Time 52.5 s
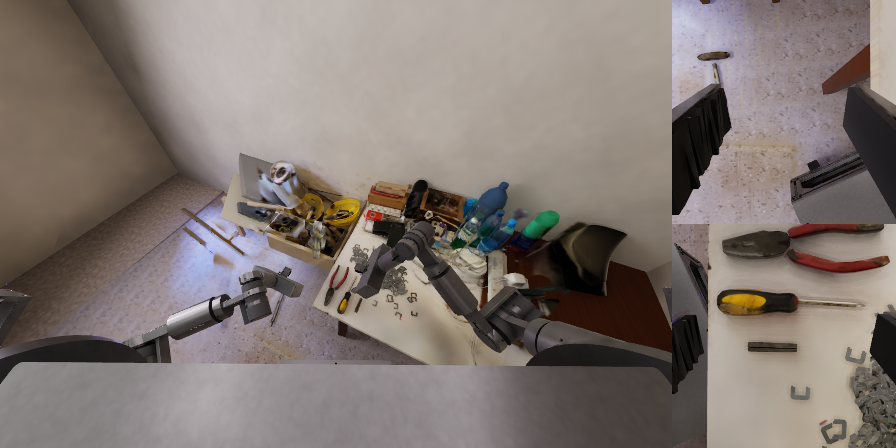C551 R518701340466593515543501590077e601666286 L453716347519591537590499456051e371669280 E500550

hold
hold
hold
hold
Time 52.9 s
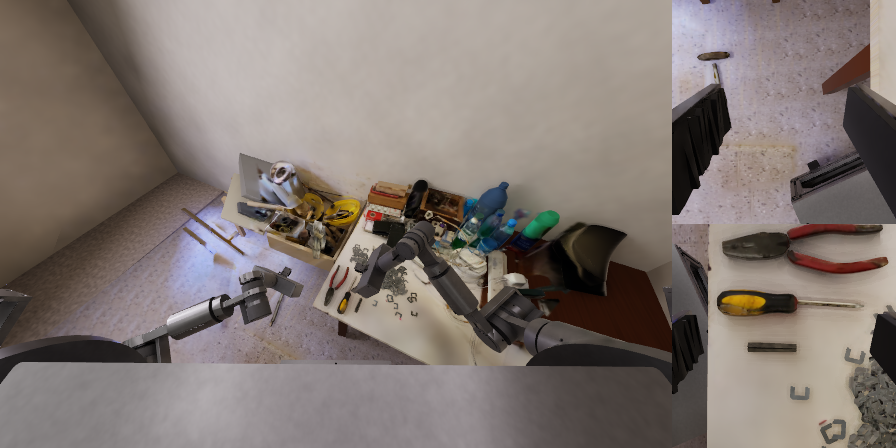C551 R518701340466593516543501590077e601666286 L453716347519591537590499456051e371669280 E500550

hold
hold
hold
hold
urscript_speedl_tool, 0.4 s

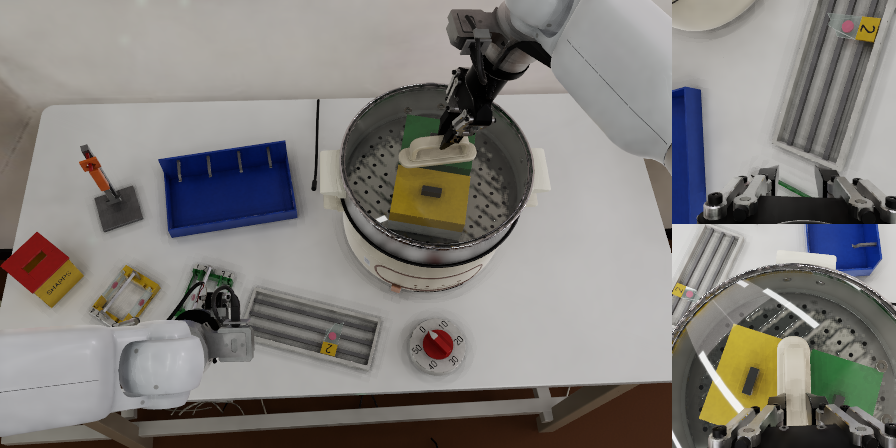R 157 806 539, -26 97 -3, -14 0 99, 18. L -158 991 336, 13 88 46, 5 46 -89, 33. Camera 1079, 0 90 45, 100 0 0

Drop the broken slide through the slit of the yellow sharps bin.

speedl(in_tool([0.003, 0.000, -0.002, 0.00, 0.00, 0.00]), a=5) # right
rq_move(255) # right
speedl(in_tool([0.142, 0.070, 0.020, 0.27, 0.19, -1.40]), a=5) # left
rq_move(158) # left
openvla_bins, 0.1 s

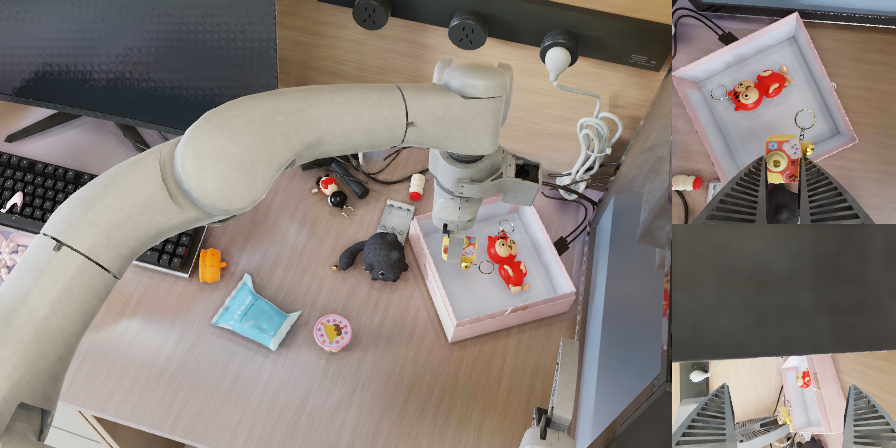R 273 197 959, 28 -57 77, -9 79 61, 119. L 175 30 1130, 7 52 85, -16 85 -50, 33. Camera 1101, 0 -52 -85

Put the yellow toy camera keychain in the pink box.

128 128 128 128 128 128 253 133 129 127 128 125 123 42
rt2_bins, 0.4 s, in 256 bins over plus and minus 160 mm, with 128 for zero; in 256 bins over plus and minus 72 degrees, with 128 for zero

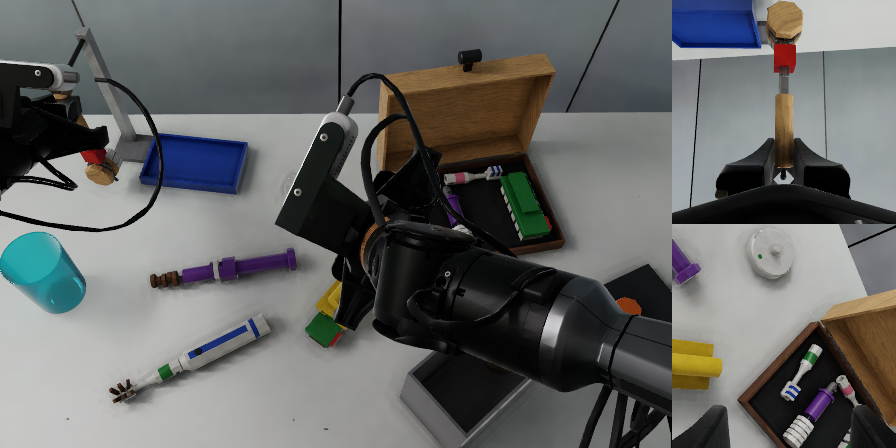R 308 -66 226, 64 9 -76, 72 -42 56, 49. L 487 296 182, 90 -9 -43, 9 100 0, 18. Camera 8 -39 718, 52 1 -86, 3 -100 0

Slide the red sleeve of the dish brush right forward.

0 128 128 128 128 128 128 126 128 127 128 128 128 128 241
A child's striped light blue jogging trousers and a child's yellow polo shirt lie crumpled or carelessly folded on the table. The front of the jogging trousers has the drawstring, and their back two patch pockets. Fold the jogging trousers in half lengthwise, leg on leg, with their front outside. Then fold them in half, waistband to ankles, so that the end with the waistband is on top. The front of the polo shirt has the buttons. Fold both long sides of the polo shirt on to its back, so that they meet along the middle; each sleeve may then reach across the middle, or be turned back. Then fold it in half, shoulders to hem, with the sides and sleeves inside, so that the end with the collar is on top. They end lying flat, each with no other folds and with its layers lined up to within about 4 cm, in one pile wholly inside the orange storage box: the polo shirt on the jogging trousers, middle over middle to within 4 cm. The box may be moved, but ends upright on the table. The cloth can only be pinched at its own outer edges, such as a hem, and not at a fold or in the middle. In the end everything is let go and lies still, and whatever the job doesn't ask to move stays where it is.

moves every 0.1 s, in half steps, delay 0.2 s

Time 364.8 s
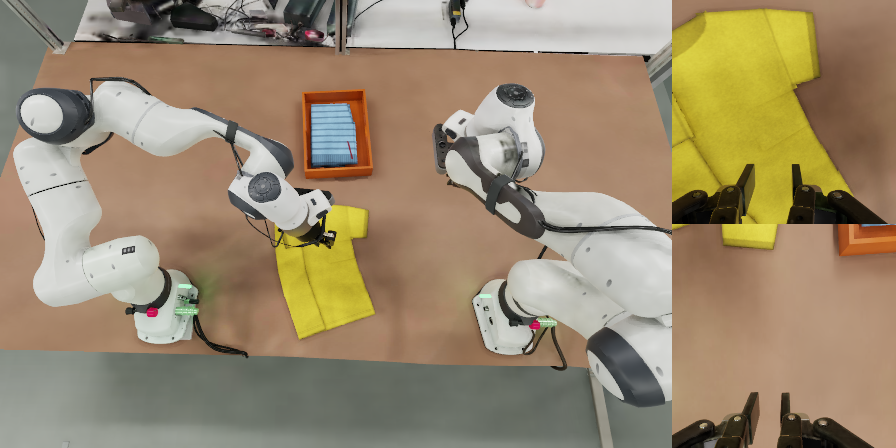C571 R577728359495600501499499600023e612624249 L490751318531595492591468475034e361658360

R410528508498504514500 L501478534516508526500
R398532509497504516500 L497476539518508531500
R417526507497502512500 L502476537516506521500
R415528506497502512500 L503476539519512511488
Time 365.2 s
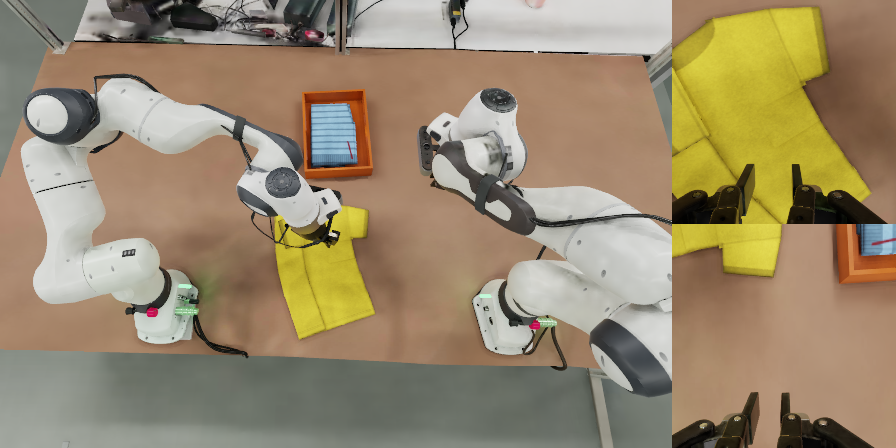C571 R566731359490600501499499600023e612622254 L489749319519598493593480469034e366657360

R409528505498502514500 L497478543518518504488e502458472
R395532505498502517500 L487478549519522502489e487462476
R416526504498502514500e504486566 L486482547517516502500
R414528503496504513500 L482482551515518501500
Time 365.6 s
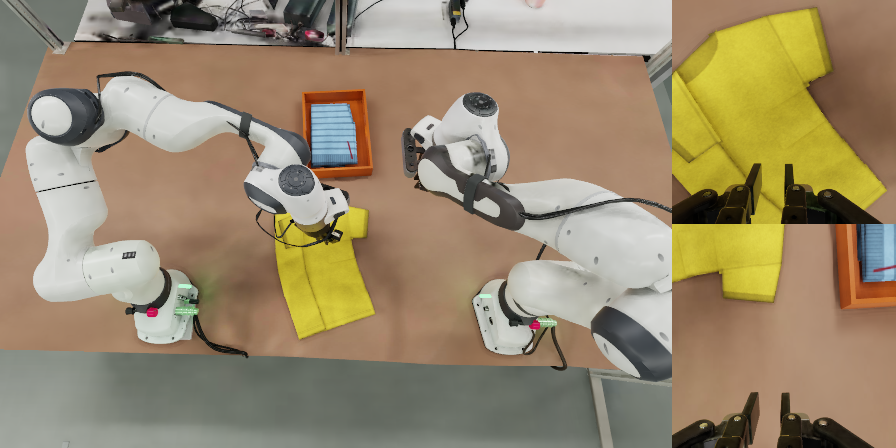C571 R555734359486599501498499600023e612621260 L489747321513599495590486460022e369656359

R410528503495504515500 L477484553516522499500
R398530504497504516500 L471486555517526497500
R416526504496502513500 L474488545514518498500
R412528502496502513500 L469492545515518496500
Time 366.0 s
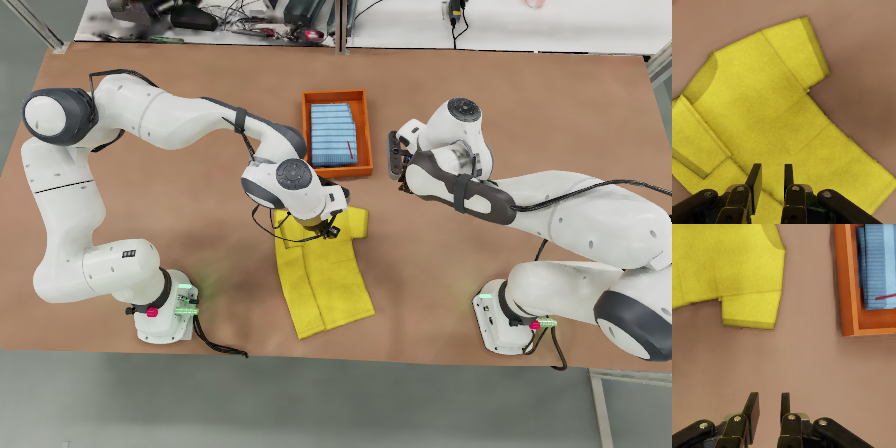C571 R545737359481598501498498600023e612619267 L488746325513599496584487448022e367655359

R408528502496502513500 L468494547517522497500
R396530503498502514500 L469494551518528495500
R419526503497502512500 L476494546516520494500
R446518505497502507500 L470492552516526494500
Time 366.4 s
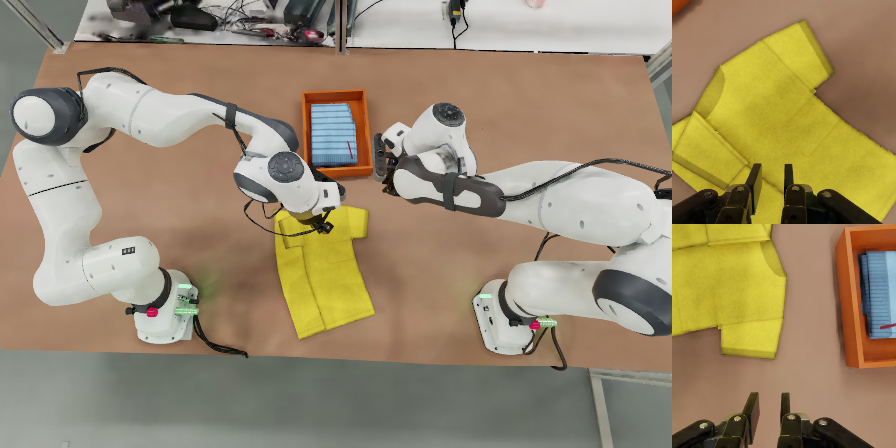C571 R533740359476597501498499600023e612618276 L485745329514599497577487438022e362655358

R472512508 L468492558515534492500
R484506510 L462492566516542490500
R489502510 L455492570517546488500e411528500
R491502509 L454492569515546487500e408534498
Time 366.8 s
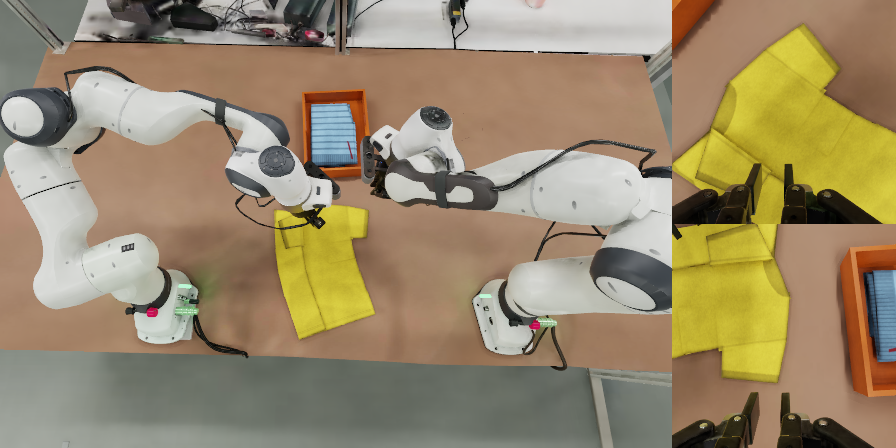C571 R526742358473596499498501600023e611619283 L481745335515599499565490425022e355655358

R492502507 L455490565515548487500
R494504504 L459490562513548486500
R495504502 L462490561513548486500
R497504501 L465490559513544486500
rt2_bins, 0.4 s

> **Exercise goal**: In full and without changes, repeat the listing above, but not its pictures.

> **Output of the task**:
Time 52.5 s
C551 R518701340466593515543501590077e601666286 L453716347519591537590499456051e371669280 E500550

hold
hold
hold
hold
Time 52.9 s
C551 R518701340466593516543501590077e601666286 L453716347519591537590499456051e371669280 E500550

hold
hold
hold
hold
urscript_speedl_tool, 0.4 s

R 157 806 539, -26 97 -3, -14 0 99, 18. L -158 991 336, 13 88 46, 5 46 -89, 33. Camera 1079, 0 90 45, 100 0 0

Drop the broken slide through the slit of the yellow sharps bin.

speedl(in_tool([0.003, 0.000, -0.002, 0.00, 0.00, 0.00]), a=5) # right
rq_move(255) # right
speedl(in_tool([0.142, 0.070, 0.020, 0.27, 0.19, -1.40]), a=5) # left
rq_move(158) # left
openvla_bins, 0.1 s

R 273 197 959, 28 -57 77, -9 79 61, 119. L 175 30 1130, 7 52 85, -16 85 -50, 33. Camera 1101, 0 -52 -85

Put the yellow toy camera keychain in the pink box.

128 128 128 128 128 128 253 133 129 127 128 125 123 42
rt2_bins, 0.4 s, in 256 bins over plus and minus 160 mm, with 128 for zero; in 256 bins over plus and minus 72 degrees, with 128 for zero

R 308 -66 226, 64 9 -76, 72 -42 56, 49. L 487 296 182, 90 -9 -43, 9 100 0, 18. Camera 8 -39 718, 52 1 -86, 3 -100 0

Slide the red sleeve of the dish brush right forward.

0 128 128 128 128 128 128 126 128 127 128 128 128 128 241
A child's striped light blue jogging trousers and a child's yellow polo shirt lie crumpled or carelessly folded on the table. The front of the jogging trousers has the drawstring, and their back two patch pockets. Fold the jogging trousers in half lengthwise, leg on leg, with their front outside. Then fold them in half, waistband to ankles, so that the end with the waistband is on top. The front of the polo shirt has the buttons. Fold both long sides of the polo shirt on to its back, so that they meet along the middle; each sleeve may then reach across the middle, or be turned back. Then fold it in half, shoulders to hem, with the sides and sleeves inside, so that the end with the collar is on top. They end lying flat, each with no other folds and with its layers lined up to within about 4 cm, in one pile wholly inside the orange storage box: the polo shirt on the jogging trousers, middle over middle to within 4 cm. The box may be moved, but ends upright on the table. The cloth can only be pinched at its own outer edges, such as a hem, and not at a fold or in the middle. In the end everything is let go and lies still, and whatever the job doesn't ask to move stays where it is.

moves every 0.1 s, in half steps, delay 0.2 s

Time 364.8 s
C571 R577728359495600501499499600023e612624249 L490751318531595492591468475034e361658360

R410528508498504514500 L501478534516508526500
R398532509497504516500 L497476539518508531500
R417526507497502512500 L502476537516506521500
R415528506497502512500 L503476539519512511488
Time 365.2 s
C571 R566731359490600501499499600023e612622254 L489749319519598493593480469034e366657360

R409528505498502514500 L497478543518518504488e502458472
R395532505498502517500 L487478549519522502489e487462476
R416526504498502514500e504486566 L486482547517516502500
R414528503496504513500 L482482551515518501500
Time 365.6 s
C571 R555734359486599501498499600023e612621260 L489747321513599495590486460022e369656359

R410528503495504515500 L477484553516522499500
R398530504497504516500 L471486555517526497500
R416526504496502513500 L474488545514518498500
R412528502496502513500 L469492545515518496500
Time 366.0 s
C571 R545737359481598501498498600023e612619267 L488746325513599496584487448022e367655359

R408528502496502513500 L468494547517522497500
R396530503498502514500 L469494551518528495500
R419526503497502512500 L476494546516520494500
R446518505497502507500 L470492552516526494500
Time 366.4 s
C571 R533740359476597501498499600023e612618276 L485745329514599497577487438022e362655358

R472512508 L468492558515534492500
R484506510 L462492566516542490500
R489502510 L455492570517546488500e411528500
R491502509 L454492569515546487500e408534498
Time 366.8 s
C571 R526742358473596499498501600023e611619283 L481745335515599499565490425022e355655358

R492502507 L455490565515548487500
R494504504 L459490562513548486500
R495504502 L462490561513548486500
R497504501 L465490559513544486500
rt2_bins, 0.4 s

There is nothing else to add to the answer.